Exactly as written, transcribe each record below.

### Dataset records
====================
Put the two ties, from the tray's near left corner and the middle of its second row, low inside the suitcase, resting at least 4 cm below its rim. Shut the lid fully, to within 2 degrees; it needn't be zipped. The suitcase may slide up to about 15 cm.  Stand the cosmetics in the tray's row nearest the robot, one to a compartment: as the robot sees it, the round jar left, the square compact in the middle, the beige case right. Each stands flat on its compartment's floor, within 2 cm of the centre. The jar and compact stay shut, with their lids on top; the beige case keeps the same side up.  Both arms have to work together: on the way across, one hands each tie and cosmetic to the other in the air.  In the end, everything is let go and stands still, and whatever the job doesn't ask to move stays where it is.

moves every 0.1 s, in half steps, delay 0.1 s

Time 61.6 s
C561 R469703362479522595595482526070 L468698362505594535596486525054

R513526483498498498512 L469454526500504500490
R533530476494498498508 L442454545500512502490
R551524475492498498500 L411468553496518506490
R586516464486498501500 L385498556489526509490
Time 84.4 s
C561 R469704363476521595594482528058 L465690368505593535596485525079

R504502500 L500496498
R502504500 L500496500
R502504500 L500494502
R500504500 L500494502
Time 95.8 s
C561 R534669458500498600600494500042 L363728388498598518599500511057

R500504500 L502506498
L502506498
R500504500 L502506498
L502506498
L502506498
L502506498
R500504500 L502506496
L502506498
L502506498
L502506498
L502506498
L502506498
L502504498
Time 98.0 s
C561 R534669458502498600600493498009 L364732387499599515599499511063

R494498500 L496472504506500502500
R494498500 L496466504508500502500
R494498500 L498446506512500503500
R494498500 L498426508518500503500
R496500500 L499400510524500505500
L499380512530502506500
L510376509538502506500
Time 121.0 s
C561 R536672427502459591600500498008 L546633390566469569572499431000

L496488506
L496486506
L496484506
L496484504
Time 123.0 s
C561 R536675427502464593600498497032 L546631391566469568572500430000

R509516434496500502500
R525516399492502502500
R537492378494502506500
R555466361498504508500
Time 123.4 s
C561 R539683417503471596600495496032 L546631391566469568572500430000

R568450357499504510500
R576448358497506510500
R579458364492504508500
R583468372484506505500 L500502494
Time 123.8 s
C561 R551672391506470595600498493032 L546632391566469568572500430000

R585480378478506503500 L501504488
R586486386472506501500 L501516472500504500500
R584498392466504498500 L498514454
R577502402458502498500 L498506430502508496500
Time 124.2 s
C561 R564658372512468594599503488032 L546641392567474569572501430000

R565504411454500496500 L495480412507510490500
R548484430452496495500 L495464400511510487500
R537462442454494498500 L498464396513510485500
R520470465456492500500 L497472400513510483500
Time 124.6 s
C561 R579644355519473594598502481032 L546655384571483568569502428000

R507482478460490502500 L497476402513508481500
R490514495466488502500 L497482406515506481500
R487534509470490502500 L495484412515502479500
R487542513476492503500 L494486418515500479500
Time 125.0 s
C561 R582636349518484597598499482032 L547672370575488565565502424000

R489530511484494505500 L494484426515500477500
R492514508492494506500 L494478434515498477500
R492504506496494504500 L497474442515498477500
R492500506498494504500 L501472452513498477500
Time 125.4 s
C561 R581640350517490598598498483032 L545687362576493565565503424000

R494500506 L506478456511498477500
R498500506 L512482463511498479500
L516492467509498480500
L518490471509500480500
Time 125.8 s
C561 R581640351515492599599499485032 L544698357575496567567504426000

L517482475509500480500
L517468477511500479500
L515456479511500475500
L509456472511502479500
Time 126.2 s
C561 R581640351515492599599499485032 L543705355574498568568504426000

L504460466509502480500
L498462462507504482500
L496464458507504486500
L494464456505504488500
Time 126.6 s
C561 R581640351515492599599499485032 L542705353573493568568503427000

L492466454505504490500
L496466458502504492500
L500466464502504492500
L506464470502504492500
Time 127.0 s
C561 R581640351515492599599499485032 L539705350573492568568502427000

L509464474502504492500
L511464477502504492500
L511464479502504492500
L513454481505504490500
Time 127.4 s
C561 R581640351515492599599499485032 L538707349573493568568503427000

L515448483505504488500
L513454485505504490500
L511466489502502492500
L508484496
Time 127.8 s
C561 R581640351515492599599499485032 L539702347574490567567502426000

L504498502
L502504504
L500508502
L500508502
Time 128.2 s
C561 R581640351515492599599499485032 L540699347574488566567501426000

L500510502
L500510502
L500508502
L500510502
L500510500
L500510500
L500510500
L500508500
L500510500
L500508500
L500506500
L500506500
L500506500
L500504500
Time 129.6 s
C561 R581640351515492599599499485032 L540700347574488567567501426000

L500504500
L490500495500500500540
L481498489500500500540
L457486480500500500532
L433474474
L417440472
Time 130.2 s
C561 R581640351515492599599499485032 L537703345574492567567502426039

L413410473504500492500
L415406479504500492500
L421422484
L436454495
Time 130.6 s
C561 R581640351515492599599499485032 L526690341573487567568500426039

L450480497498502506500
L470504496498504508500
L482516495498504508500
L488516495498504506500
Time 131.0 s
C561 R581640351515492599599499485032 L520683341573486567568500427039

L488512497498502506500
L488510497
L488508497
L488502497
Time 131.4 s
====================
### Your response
Put the two ties, from the tray's near left corner and the middle of its second row, low inside the suitcase, resting at least 4 cm below its rim. Shut the lid fully, to within 2 degrees; it needn't be zipped. The suitcase may slide up to about 15 cm.  Stand the cosmetics in the tray's row nearest the robot, one to a compartment: as the robot sees it, the round jar left, the square compact in the middle, the beige case right. Each stands flat on its compartment's floor, within 2 cm of the centre. The jar and compact stay shut, with their lids on top; the beige case keeps the same side up.  Both arms have to work together: on the way across, one hands each tie and cosmetic to the other in the air.  In the end, everything is let go and stands still, and whatever the job doesn't ask to move stays where it is.

moves every 0.1 s, in half steps, delay 0.1 s

Time 61.6 s
C561 R469703362479522595595482526070 L468698362505594535596486525054

R513526483498498498512 L469454526500504500490
R533530476494498498508 L442454545500512502490
R551524475492498498500 L411468553496518506490
R586516464486498501500 L385498556489526509490
Time 84.4 s
C561 R469704363476521595594482528058 L465690368505593535596485525079

R504502500 L500496498
R502504500 L500496500
R502504500 L500494502
R500504500 L500494502
Time 95.8 s
C561 R534669458500498600600494500042 L363728388498598518599500511057

R500504500 L502506498
L502506498
R500504500 L502506498
L502506498
L502506498
L502506498
R500504500 L502506496
L502506498
L502506498
L502506498
L502506498
L502506498
L502504498
Time 98.0 s
C561 R534669458502498600600493498009 L364732387499599515599499511063

R494498500 L496472504506500502500
R494498500 L496466504508500502500
R494498500 L498446506512500503500
R494498500 L498426508518500503500
R496500500 L499400510524500505500
L499380512530502506500
L510376509538502506500
Time 121.0 s
C561 R536672427502459591600500498008 L546633390566469569572499431000

L496488506
L496486506
L496484506
L496484504
Time 123.0 s
C561 R536675427502464593600498497032 L546631391566469568572500430000

R509516434496500502500
R525516399492502502500
R537492378494502506500
R555466361498504508500
Time 123.4 s
C561 R539683417503471596600495496032 L546631391566469568572500430000

R568450357499504510500
R576448358497506510500
R579458364492504508500
R583468372484506505500 L500502494
Time 123.8 s
C561 R551672391506470595600498493032 L546632391566469568572500430000

R585480378478506503500 L501504488
R586486386472506501500 L501516472500504500500
R584498392466504498500 L498514454
R577502402458502498500 L498506430502508496500
Time 124.2 s
C561 R564658372512468594599503488032 L546641392567474569572501430000

R565504411454500496500 L495480412507510490500
R548484430452496495500 L495464400511510487500
R537462442454494498500 L498464396513510485500
R520470465456492500500 L497472400513510483500
Time 124.6 s
C561 R579644355519473594598502481032 L546655384571483568569502428000

R507482478460490502500 L497476402513508481500
R490514495466488502500 L497482406515506481500
R487534509470490502500 L495484412515502479500
R487542513476492503500 L494486418515500479500
Time 125.0 s
C561 R582636349518484597598499482032 L547672370575488565565502424000

R489530511484494505500 L494484426515500477500
R492514508492494506500 L494478434515498477500
R492504506496494504500 L497474442515498477500
R492500506498494504500 L501472452513498477500
Time 125.4 s
C561 R581640350517490598598498483032 L545687362576493565565503424000

R494500506 L506478456511498477500
R498500506 L512482463511498479500
L516492467509498480500
L518490471509500480500
Time 125.8 s
C561 R581640351515492599599499485032 L544698357575496567567504426000

L517482475509500480500
L517468477511500479500
L515456479511500475500
L509456472511502479500
Time 126.2 s
C561 R581640351515492599599499485032 L543705355574498568568504426000

L504460466509502480500
L498462462507504482500
L496464458507504486500
L494464456505504488500
Time 126.6 s
C561 R581640351515492599599499485032 L542705353573493568568503427000

L492466454505504490500
L496466458502504492500
L500466464502504492500
L506464470502504492500
Time 127.0 s
C561 R581640351515492599599499485032 L539705350573492568568502427000

L509464474502504492500
L511464477502504492500
L511464479502504492500
L513454481505504490500
Time 127.4 s
C561 R581640351515492599599499485032 L538707349573493568568503427000

L515448483505504488500
L513454485505504490500
L511466489502502492500
L508484496
Time 127.8 s
C561 R581640351515492599599499485032 L539702347574490567567502426000

L504498502
L502504504
L500508502
L500508502
Time 128.2 s
C561 R581640351515492599599499485032 L540699347574488566567501426000

L500510502
L500510502
L500508502
L500510502
L500510500
L500510500
L500510500
L500508500
L500510500
L500508500
L500506500
L500506500
L500506500
L500504500
Time 129.6 s
C561 R581640351515492599599499485032 L540700347574488567567501426000

L500504500
L490500495500500500540
L481498489500500500540
L457486480500500500532
L433474474
L417440472
Time 130.2 s
C561 R581640351515492599599499485032 L537703345574492567567502426039

L413410473504500492500
L415406479504500492500
L421422484
L436454495
Time 130.6 s
C561 R581640351515492599599499485032 L526690341573487567568500426039

L450480497498502506500
L470504496498504508500
L482516495498504508500
L488516495498504506500
Time 131.0 s
C561 R581640351515492599599499485032 L520683341573486567568500427039

L488512497498502506500
L488510497
L488508497
L488502497
Time 131.4 s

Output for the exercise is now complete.